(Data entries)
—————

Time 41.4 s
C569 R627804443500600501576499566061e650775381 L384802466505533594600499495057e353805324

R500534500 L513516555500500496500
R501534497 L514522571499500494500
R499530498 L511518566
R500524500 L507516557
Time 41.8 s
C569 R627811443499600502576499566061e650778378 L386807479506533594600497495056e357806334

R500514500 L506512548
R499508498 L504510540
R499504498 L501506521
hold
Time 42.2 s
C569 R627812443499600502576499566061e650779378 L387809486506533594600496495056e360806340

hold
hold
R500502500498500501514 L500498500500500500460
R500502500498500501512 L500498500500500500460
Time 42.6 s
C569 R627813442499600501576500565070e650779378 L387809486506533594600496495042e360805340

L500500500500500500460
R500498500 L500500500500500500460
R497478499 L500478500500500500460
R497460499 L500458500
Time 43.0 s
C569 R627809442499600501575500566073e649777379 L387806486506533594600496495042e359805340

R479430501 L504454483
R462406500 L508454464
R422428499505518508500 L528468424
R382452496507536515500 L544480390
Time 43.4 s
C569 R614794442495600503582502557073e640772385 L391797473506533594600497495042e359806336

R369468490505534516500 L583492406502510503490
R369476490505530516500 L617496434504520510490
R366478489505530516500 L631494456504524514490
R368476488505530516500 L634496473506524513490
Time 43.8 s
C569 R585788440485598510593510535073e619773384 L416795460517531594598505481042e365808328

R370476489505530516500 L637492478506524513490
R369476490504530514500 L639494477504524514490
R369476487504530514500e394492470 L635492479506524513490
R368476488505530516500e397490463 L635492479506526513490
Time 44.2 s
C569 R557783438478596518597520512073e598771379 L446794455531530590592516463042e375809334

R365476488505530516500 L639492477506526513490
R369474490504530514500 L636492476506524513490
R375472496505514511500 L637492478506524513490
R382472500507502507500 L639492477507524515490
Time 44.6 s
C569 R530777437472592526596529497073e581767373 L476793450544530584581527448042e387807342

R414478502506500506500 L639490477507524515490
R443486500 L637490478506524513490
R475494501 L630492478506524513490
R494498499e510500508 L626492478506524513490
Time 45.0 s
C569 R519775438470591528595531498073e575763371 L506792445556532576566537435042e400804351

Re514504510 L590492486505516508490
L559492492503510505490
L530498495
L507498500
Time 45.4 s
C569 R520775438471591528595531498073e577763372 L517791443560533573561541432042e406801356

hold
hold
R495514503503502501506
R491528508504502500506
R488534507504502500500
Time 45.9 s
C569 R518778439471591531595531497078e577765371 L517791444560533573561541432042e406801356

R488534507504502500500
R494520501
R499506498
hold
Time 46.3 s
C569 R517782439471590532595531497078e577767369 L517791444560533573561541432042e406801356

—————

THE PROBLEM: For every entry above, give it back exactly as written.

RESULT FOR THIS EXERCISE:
Time 41.4 s
C569 R627804443500600501576499566061e650775381 L384802466505533594600499495057e353805324

R500534500 L513516555500500496500
R501534497 L514522571499500494500
R499530498 L511518566
R500524500 L507516557
Time 41.8 s
C569 R627811443499600502576499566061e650778378 L386807479506533594600497495056e357806334

R500514500 L506512548
R499508498 L504510540
R499504498 L501506521
hold
Time 42.2 s
C569 R627812443499600502576499566061e650779378 L387809486506533594600496495056e360806340

hold
hold
R500502500498500501514 L500498500500500500460
R500502500498500501512 L500498500500500500460
Time 42.6 s
C569 R627813442499600501576500565070e650779378 L387809486506533594600496495042e360805340

L500500500500500500460
R500498500 L500500500500500500460
R497478499 L500478500500500500460
R497460499 L500458500
Time 43.0 s
C569 R627809442499600501575500566073e649777379 L387806486506533594600496495042e359805340

R479430501 L504454483
R462406500 L508454464
R422428499505518508500 L528468424
R382452496507536515500 L544480390
Time 43.4 s
C569 R614794442495600503582502557073e640772385 L391797473506533594600497495042e359806336

R369468490505534516500 L583492406502510503490
R369476490505530516500 L617496434504520510490
R366478489505530516500 L631494456504524514490
R368476488505530516500 L634496473506524513490
Time 43.8 s
C569 R585788440485598510593510535073e619773384 L416795460517531594598505481042e365808328

R370476489505530516500 L637492478506524513490
R369476490504530514500 L639494477504524514490
R369476487504530514500e394492470 L635492479506524513490
R368476488505530516500e397490463 L635492479506526513490
Time 44.2 s
C569 R557783438478596518597520512073e598771379 L446794455531530590592516463042e375809334

R365476488505530516500 L639492477506526513490
R369474490504530514500 L636492476506524513490
R375472496505514511500 L637492478506524513490
R382472500507502507500 L639492477507524515490
Time 44.6 s
C569 R530777437472592526596529497073e581767373 L476793450544530584581527448042e387807342

R414478502506500506500 L639490477507524515490
R443486500 L637490478506524513490
R475494501 L630492478506524513490
R494498499e510500508 L626492478506524513490
Time 45.0 s
C569 R519775438470591528595531498073e575763371 L506792445556532576566537435042e400804351

Re514504510 L590492486505516508490
L559492492503510505490
L530498495
L507498500
Time 45.4 s
C569 R520775438471591528595531498073e577763372 L517791443560533573561541432042e406801356

hold
hold
R495514503503502501506
R491528508504502500506
R488534507504502500500
Time 45.9 s
C569 R518778439471591531595531497078e577765371 L517791444560533573561541432042e406801356

R488534507504502500500
R494520501
R499506498
hold
Time 46.3 s
C569 R517782439471590532595531497078e577767369 L517791444560533573561541432042e406801356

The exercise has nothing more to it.